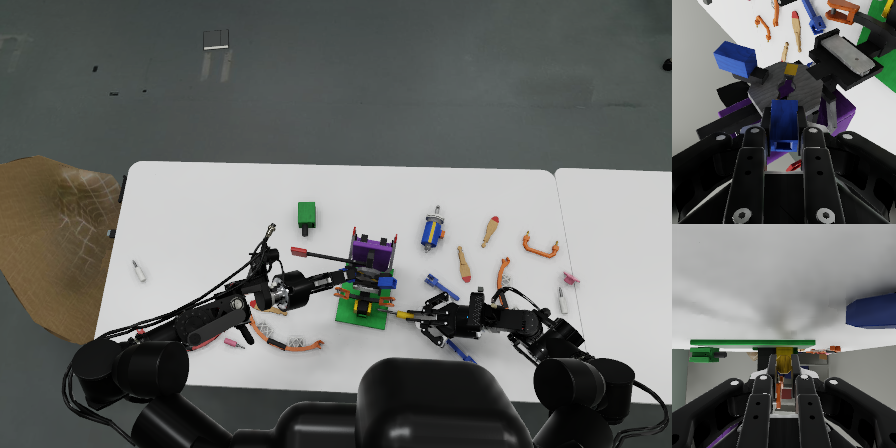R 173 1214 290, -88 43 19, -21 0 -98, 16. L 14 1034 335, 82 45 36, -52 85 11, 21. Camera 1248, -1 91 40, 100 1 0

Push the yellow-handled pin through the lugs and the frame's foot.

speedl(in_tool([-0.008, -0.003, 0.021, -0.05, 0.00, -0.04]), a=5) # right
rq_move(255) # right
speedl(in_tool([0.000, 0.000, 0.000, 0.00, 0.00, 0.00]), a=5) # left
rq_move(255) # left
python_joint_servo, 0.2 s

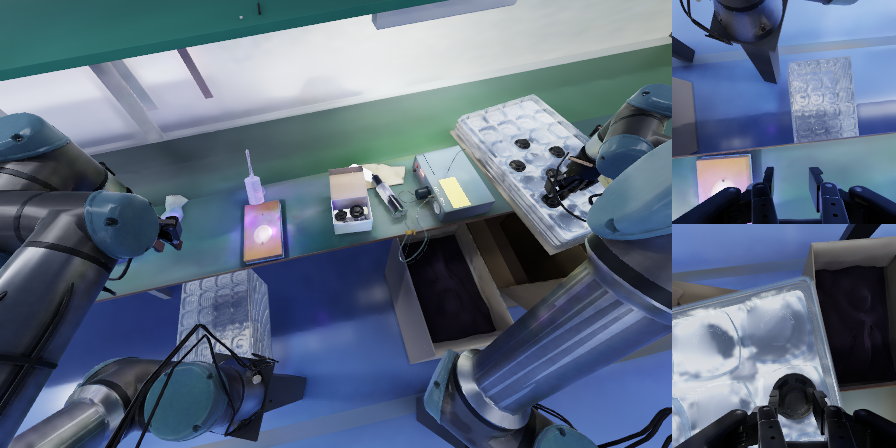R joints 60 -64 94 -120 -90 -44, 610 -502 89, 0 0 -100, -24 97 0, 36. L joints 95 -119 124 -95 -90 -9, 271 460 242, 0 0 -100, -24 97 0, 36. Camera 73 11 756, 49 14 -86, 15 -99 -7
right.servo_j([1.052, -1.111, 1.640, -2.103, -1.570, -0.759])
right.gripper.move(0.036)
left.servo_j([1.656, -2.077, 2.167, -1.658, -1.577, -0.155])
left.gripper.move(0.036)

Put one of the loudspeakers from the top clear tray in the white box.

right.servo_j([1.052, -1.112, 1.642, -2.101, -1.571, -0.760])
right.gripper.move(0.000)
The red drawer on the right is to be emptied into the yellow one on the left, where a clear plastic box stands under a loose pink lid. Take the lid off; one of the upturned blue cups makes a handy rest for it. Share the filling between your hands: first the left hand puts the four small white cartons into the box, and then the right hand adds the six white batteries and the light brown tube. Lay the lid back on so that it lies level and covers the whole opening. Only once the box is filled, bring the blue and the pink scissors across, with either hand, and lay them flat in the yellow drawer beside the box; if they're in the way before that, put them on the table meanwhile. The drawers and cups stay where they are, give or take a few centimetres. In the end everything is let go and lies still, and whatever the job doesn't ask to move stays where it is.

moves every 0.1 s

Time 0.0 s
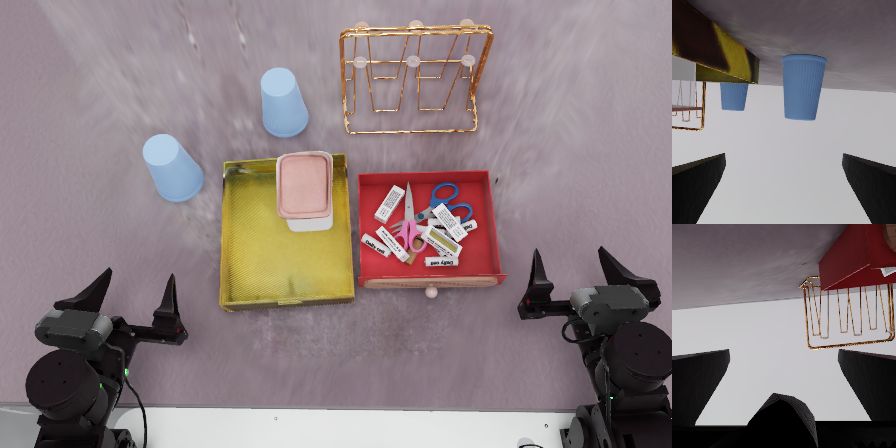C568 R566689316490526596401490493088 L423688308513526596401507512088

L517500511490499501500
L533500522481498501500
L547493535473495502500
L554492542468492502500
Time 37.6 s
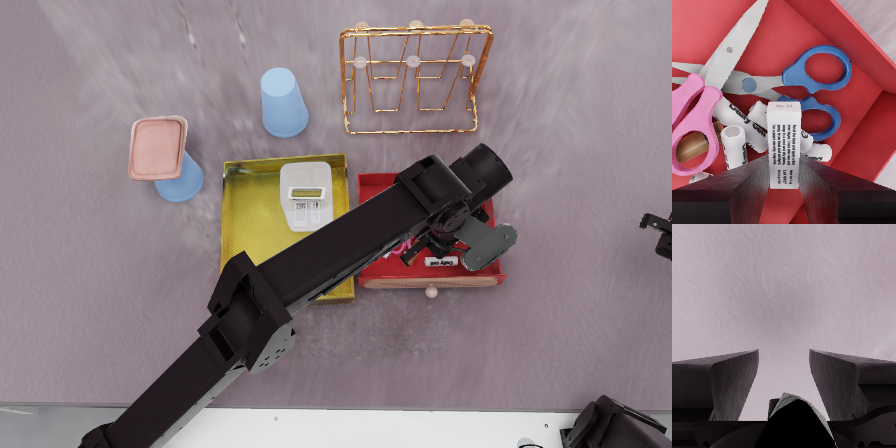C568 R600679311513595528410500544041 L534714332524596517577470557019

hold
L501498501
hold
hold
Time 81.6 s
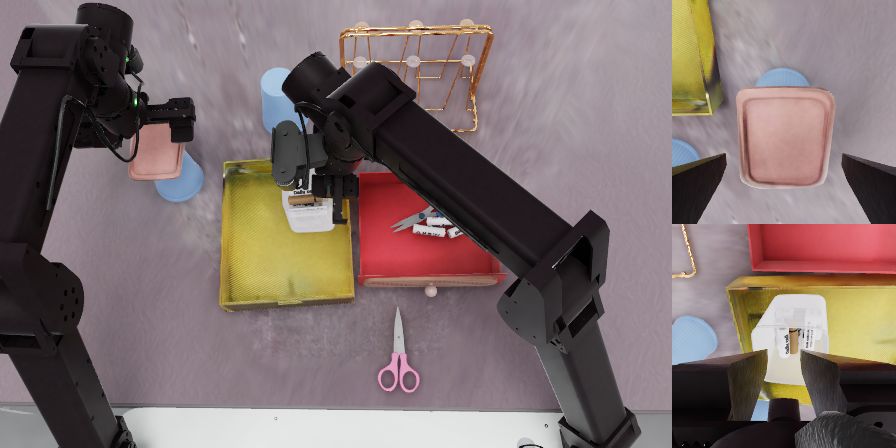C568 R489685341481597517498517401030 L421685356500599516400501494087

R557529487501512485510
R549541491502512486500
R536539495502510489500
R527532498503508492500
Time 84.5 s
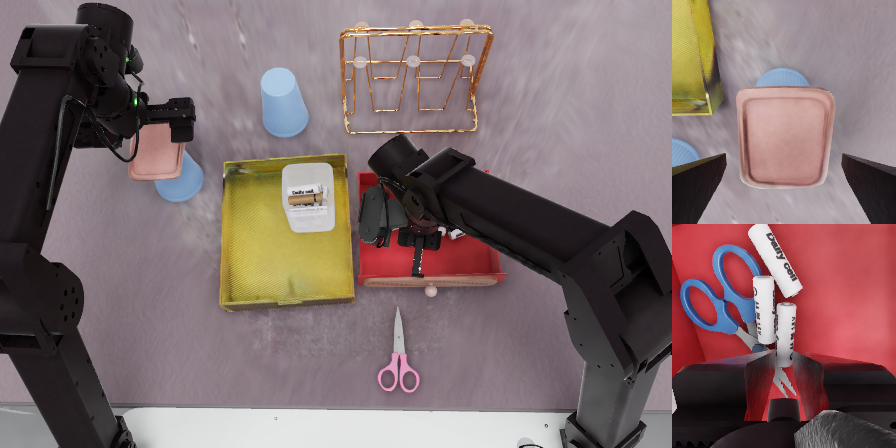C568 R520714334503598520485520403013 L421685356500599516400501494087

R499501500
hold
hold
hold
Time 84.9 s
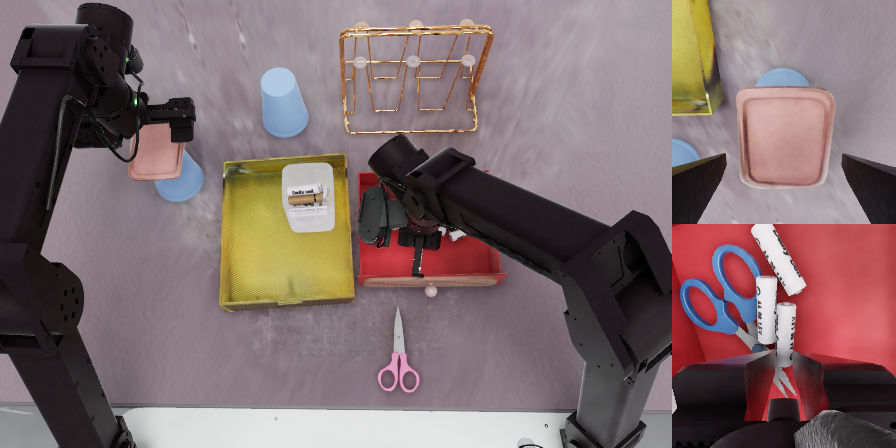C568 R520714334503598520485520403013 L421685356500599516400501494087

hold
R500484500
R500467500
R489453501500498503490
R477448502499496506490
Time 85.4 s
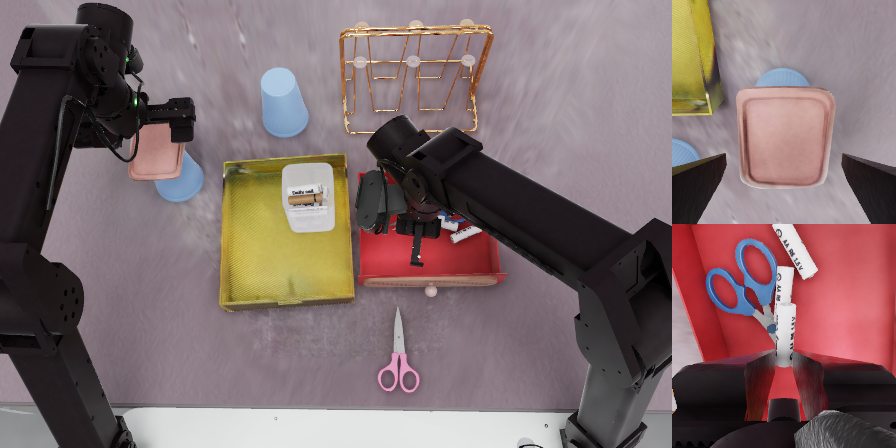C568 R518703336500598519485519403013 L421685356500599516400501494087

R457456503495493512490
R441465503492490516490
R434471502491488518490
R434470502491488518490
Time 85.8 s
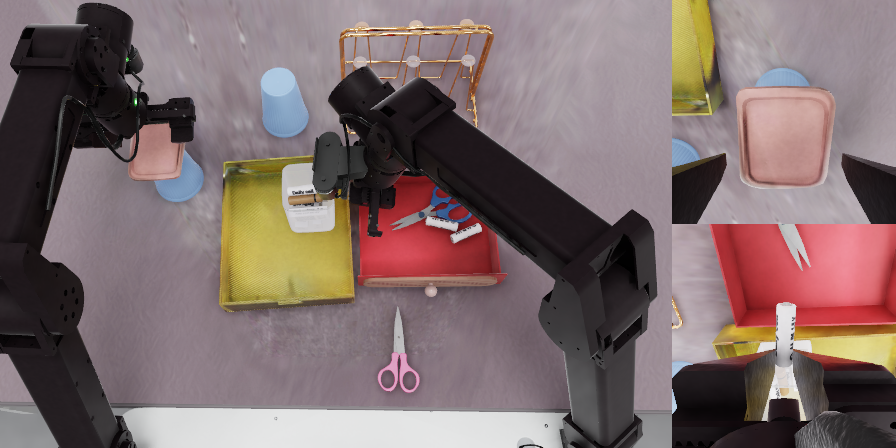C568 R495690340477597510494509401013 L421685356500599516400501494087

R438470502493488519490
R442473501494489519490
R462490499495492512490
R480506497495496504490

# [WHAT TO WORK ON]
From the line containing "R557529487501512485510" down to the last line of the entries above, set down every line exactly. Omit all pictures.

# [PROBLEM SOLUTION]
R557529487501512485510
R549541491502512486500
R536539495502510489500
R527532498503508492500
Time 84.5 s
C568 R520714334503598520485520403013 L421685356500599516400501494087

R499501500
hold
hold
hold
Time 84.9 s
C568 R520714334503598520485520403013 L421685356500599516400501494087

hold
R500484500
R500467500
R489453501500498503490
R477448502499496506490
Time 85.4 s
C568 R518703336500598519485519403013 L421685356500599516400501494087

R457456503495493512490
R441465503492490516490
R434471502491488518490
R434470502491488518490
Time 85.8 s
C568 R495690340477597510494509401013 L421685356500599516400501494087

R438470502493488519490
R442473501494489519490
R462490499495492512490
R480506497495496504490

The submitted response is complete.